P.B. was admitted to the Evansville State Hospital on Feb. 13, and one day later the St. Joseph Superior Court entered an order to continue her regular commitment without a hearing. After P.B. filed for dismissal of her commitment, the trial court held a hearing, where Dr. Boris Vatel testified in favor of continuing the commitment because she was gravely disabled.

The trial court ultimately continued P.B.’s involuntary commitment, but the Indiana Court of Appeals reversed that decision on Friday. Judge Michael Barnes, writing for the unanimous panel, pointed T.K. v. Department of Veteran Affairs, 27 N.E.3d 271, 273 (Ind. 2015), which disapproved of the Court of Appeals using a standard of review that affirmed involuntary commitments “merely if a reasonable person could have drawn the conclusion that commitment was necessary, even if other reasonable conclusions were possible.”

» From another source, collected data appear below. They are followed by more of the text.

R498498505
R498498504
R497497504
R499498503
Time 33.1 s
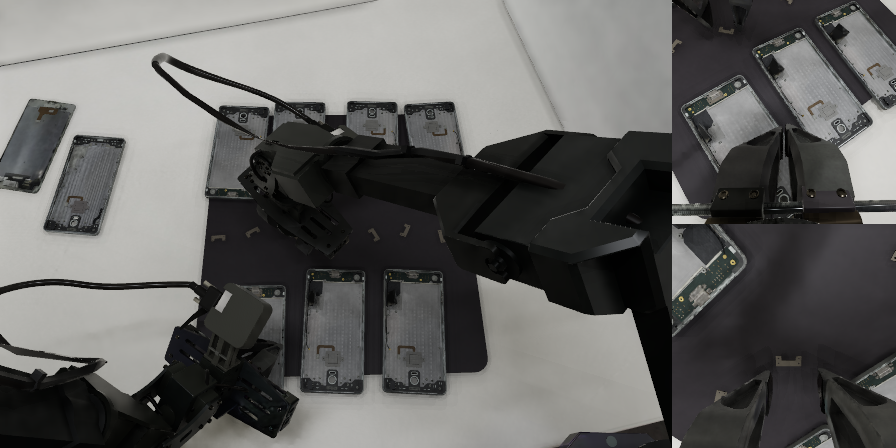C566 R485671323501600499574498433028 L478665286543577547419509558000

Although P.B. had paranoid delusions and often had confrontations with her neighbors, there was no evidence her delusions caused her to destroy property or harm herself or other people, Barnes said. Additionally, there was no evidence she was unable to provide food, clothing and shelter for herself, he said.

 “Essentially, Dr. Vatel’s recommendation in favor of P.B.’s continued involuntary commitment was based on her unpleasantness and inability to get along with other people, her paranoid delusions, and her failure to fully cooperate with treatment,” the judge wrote. “None of this is untrue, and there is no doubt that P.B. suffers from severe mental illness. However, the statutory definition of ‘gravely disabled’ is very specific, and it has not been met here.”

Thus, the appellate panel concluded P.B.’s regular involuntary commitment deprived her liberty without sufficient evidence.

The case is In the Matter of the Commitment of P.B. v. Evansville State Hospital, 71A03-1706-MH-1362.